Bike share companies, such as Lime, have products lined up around larger cities to help provide transportation. Photo courtesy of Anna Tegelberg.

Bike share companies, such as Lime, have products lined up around larger cities to help provide transportation. Photo courtesy of Anna Tegelberg.

Bikes or scooters? Micro-mobility in Kirkland transportation remains undecided

Council expresses mixed reviews about bike and scooter-share programs.

It is still undecided whether or not Kirkland will be establishing a bike share pilot program this year.

The plan was approved by the City Council for a one-year trial on March 4. By April 17, not a single bike share company had submitted a proposal to Kirkland.

According to a memorandum by the Department of Public Works, many companies had previously expressed interest in coming to Kirkland, however, responses from the organizations varied when contacted by the city.

Lime suggested a shorter pilot duration or a possible scooter-only system, arguing that Kirkland’s market would not be profitable without scooters. Uber’s company, Jump, and Lyft’s company, Motivate, were both interested in launching on the Eastside, yet this would not happen until much later in the year. Other scooter-only companies, such as Spin and Bird, do not have programs in this region presently.

“I think this micro-mobility is potentially a solution for us, and regardless of what we do with a pilot program, we should continue to craft policies around these vehicles,” said councilmember Tom Neir at the June 4. council meeting. “Whether or not we have a pilot, they are going to come to Kirkland.”

Gotcha is another rental app that offers electric bikes, electric scooters and ride sharing. The company reached out to the city and expressed interest in coming to Kirkland, however, it required more time to launch its business model.

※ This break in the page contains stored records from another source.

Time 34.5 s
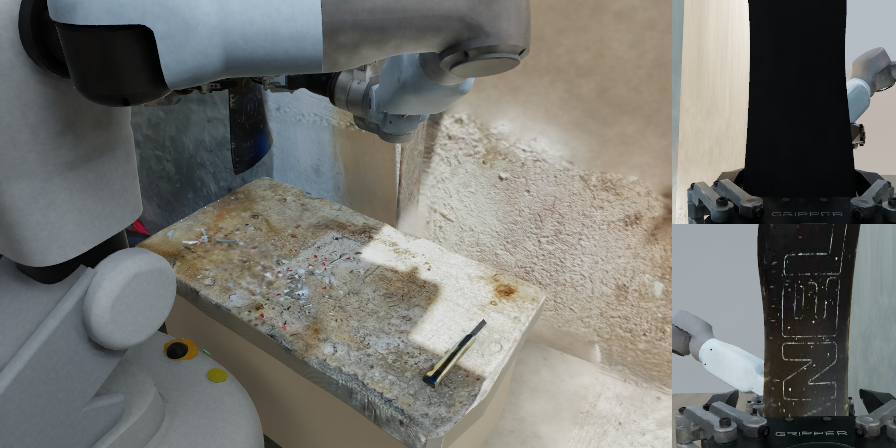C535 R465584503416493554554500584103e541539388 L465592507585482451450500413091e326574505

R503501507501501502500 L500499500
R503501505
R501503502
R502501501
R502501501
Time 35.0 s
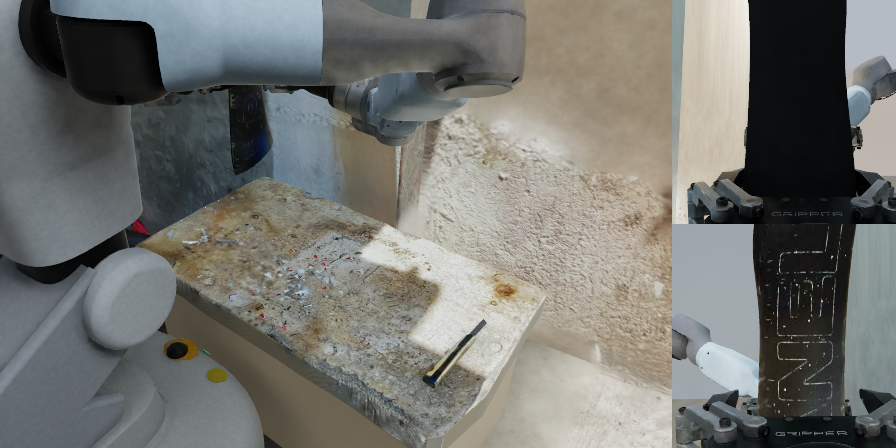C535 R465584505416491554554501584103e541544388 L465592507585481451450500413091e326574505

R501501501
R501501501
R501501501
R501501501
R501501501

The memorandum expressed that Gotcha would be a reasonable fit for the city because of the company’s hub-based system. Councilmembers and the general public have expressed concern regarding bike parking due to small sidewalk space, therefore bike “hubs” would be helpful to minimize random parking around the city.

Another standout quality of Gotcha is the temporary hold feature, which allows customers to briefly hold their reservation and park the bike in a “free floating” mode while completing a task or eating lunch. The bike hubs are only required when permanently ending the trip, as referenced in the memorandum.

Gotcha has invested in technologically advanced gadgets for each of its products. It is currently developing an attached screen on which users can see parking hub locations. Additionally, the company is working to create signal blinkers for scooters to improve safety for riders. There is a potential for GPS technology to be added to the equipment as well.

The memorandum states that scooter-share programs are presently being used in more than 60 U.S. cities. According to a report from the National Association of City Transportation Officials, people took 84 million trips on shared mobility devices nationally in 2018 and 45 percent of those trips were on scooters.

Neil highlighted the importance of scooters to provide additional options for people to get around the city. He thinks scooters are primarily desired by the public.

“I view scooters as a way to work away from single-occupancy vehicles, but it is also a way to expand our ten-minute neighborhoods,” said Neir. “These scooters can get you a further distance.”

At present, council does not recommend the implementation of a scooter pilot program. They will be continuing conversations with Gotcha to evaluate the probability of incorporating hub-based parking.

“It’s hard for me to get past some of the safety aspects,” said councilmember Jon Pascal at the meeting.

He expressed concern about the safety of citizens if forced to ride scooters in the streets, especially when roads may be in poor condition.

Councilmember had previously used the ride sharing products in Spokane, where scooters are currently present. He explained the difficulty and danger of signaling while keeping both hands on the handles.

Next steps include continued research and waiting to see how the industry alters and changes before revisiting the issue.